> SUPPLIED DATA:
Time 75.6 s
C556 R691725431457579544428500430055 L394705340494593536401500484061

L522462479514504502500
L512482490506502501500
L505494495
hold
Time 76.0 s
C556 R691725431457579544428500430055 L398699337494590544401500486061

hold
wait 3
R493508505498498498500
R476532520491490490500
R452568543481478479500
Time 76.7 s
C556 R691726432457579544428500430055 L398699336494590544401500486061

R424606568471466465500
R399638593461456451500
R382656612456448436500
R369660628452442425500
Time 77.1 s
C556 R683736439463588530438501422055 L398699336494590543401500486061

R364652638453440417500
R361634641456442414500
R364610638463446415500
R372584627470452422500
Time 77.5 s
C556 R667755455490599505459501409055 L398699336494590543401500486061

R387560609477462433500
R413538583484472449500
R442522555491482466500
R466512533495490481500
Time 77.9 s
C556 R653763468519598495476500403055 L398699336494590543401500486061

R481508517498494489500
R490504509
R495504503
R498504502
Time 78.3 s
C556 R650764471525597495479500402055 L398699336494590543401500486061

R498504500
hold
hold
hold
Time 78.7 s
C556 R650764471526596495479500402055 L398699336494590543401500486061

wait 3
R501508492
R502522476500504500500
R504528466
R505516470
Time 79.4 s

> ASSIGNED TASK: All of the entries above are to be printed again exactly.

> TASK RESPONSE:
Time 75.6 s
C556 R691725431457579544428500430055 L394705340494593536401500484061

L522462479514504502500
L512482490506502501500
L505494495
hold
Time 76.0 s
C556 R691725431457579544428500430055 L398699337494590544401500486061

hold
wait 3
R493508505498498498500
R476532520491490490500
R452568543481478479500
Time 76.7 s
C556 R691726432457579544428500430055 L398699336494590544401500486061

R424606568471466465500
R399638593461456451500
R382656612456448436500
R369660628452442425500
Time 77.1 s
C556 R683736439463588530438501422055 L398699336494590543401500486061

R364652638453440417500
R361634641456442414500
R364610638463446415500
R372584627470452422500
Time 77.5 s
C556 R667755455490599505459501409055 L398699336494590543401500486061

R387560609477462433500
R413538583484472449500
R442522555491482466500
R466512533495490481500
Time 77.9 s
C556 R653763468519598495476500403055 L398699336494590543401500486061

R481508517498494489500
R490504509
R495504503
R498504502
Time 78.3 s
C556 R650764471525597495479500402055 L398699336494590543401500486061

R498504500
hold
hold
hold
Time 78.7 s
C556 R650764471526596495479500402055 L398699336494590543401500486061

wait 3
R501508492
R502522476500504500500
R504528466
R505516470
Time 79.4 s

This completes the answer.